Chagrin de danse

jeudi 1er février 2018, par par Pauline Civard

La pièce Déplacement de Mithkal Alzghair avait été mon coup de cœur de "Vivat la danse 2017". Je me souviens du regard noir et incandescent de son interprète principal. J’étais complètement hypnotisée par son état de transe. Je fige dans mon esprit l’image de cette boucle dansée folklorique par trois hommes torse-nus, en rangers, faisant vibrer le sol en écrasant d’un pas lourd une veste militaire. Vu dans une salle à petite jauge, le spectacle créait une intimité immédiate avec le public ; j’étais moi-même très touchée par la sincérité des émotions que le chorégraphe partageait avec nous ; jusqu’au bouleversement.

Dans l’année qui suivait, on me demandait quel spectacle m’avait marqué, je répondais Déplacement.

On transporte souvent dans une première création tout son parcours personnel, on a l’entièreté de son existence pour affiner ce qui sera "sa première œuvre". L’enjeu de la seconde création est de taille.

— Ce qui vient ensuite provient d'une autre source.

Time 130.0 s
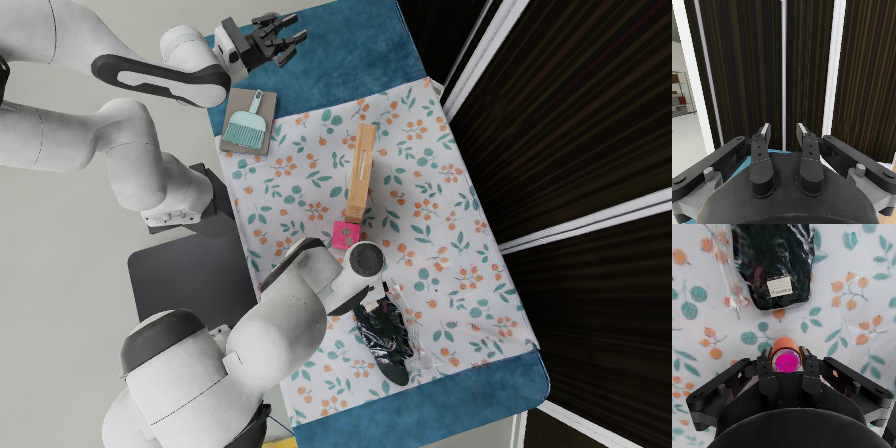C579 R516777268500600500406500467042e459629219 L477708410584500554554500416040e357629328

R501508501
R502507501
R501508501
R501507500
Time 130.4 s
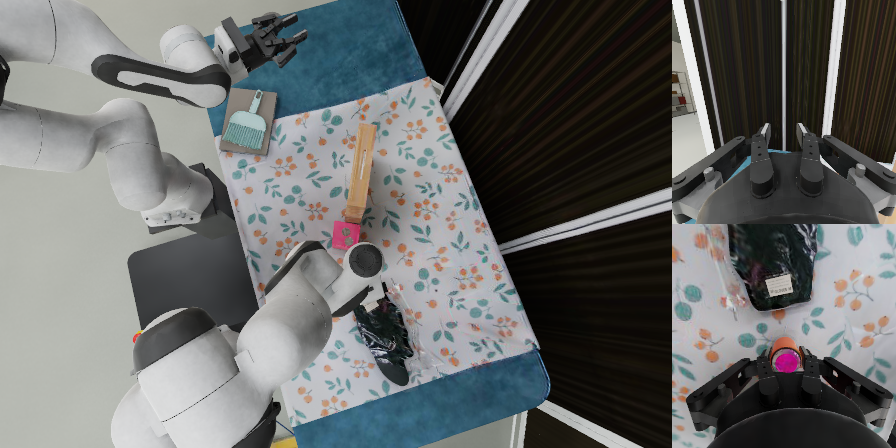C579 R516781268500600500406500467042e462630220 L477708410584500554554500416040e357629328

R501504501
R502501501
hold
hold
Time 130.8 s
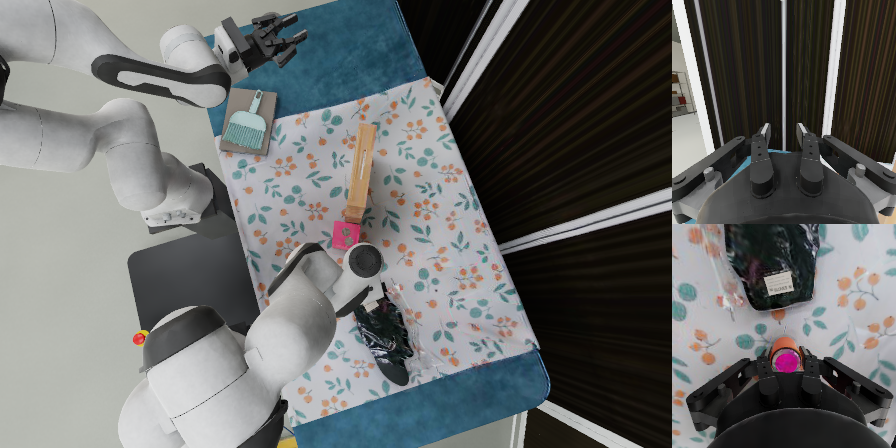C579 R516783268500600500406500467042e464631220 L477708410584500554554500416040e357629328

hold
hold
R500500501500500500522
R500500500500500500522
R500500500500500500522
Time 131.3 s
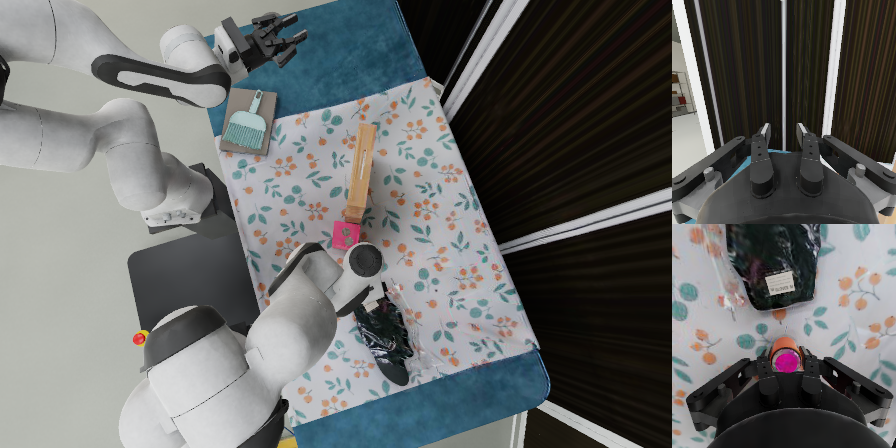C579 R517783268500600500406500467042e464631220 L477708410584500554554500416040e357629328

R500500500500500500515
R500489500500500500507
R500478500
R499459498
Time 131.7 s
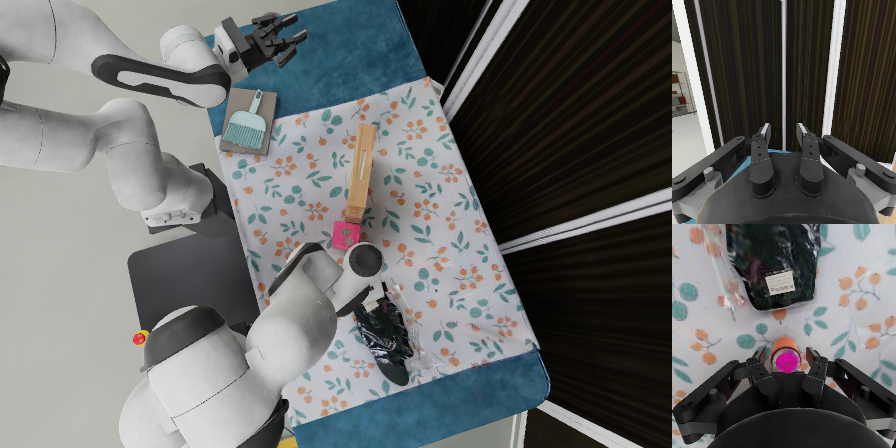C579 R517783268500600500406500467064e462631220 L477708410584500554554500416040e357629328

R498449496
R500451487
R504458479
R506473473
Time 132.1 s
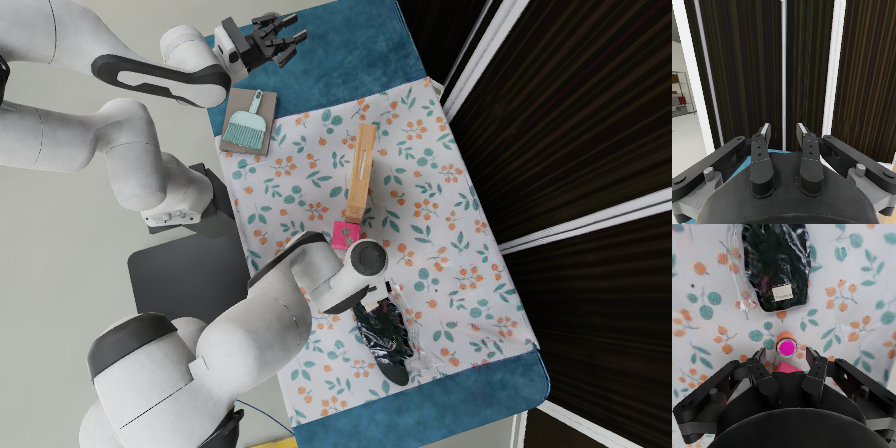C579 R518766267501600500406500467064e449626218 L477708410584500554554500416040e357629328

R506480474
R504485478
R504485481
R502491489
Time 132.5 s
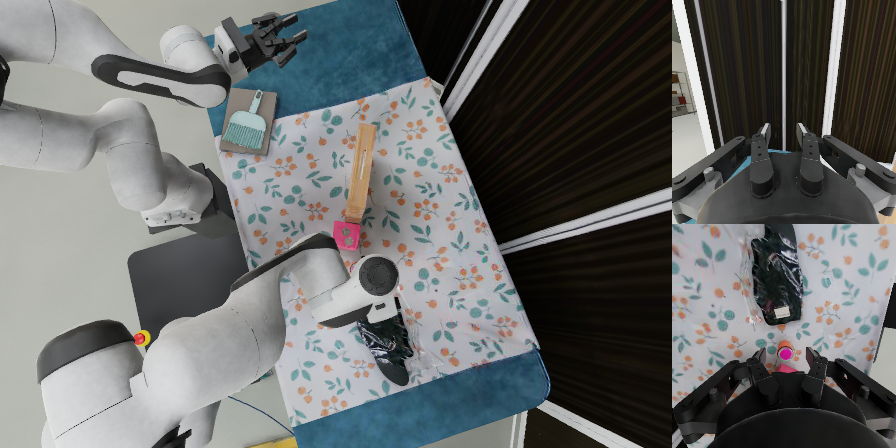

Gagnant en notoriété, parfois suite à l’arrivée du succès, le ou la jeune chorégraphe se sent dans l’obligation de créer vite un second opus pour répondre à des attentes.

Ce mercredi 31 janvier 2018, 21h32, confortablement installée au second rang dans un fauteuil bleu de la grande salle du Vivat, j’assiste au début de Transaction, deuxième pièce de Mithkal Alzghair. 22h35, le noir tombe annonçant la fin. 22h37, je sors. Je suis perturbée. Je ne m’attendais pas ça. La scénographie était grandiloquente, à mille lieux du rapport intimiste créé dans Déplacement. Les corps des quatre interprètes sont à la fois écrasés et écrasants, reliés entre eux par un système de cordes et de poulies (je suppute, une métaphore des fils du destin ?). De longs gémissements sortent de leurs gorges nouées en continu, faisant penser aux âmes errantes du Styx, à la frontière entre la vie et la mort. Des bribes de textes anciens sont déclamées à la manière d’un mourant dans un dernier sursaut de vie. J’attends un éclat, un renversement qui donnerait du corps à la pièce, un moment de grâce. Mais il ne vient pas. Le semblant d’émotion s’essouffle à l’image de vagues s’échouant sur la plage.

Il est étrange, quand on a pensé partager une grande intimité avec un artiste grâce à son œuvre, quand on a eu l’illusion qu’il faisait écho à notre sensibilité de s’apercevoir qu’il peut prendre une toute autre direction.

Mais on s’en remet.

A la différence d’un chagrin d’amour, ce n’est qu’un chagrin de danse.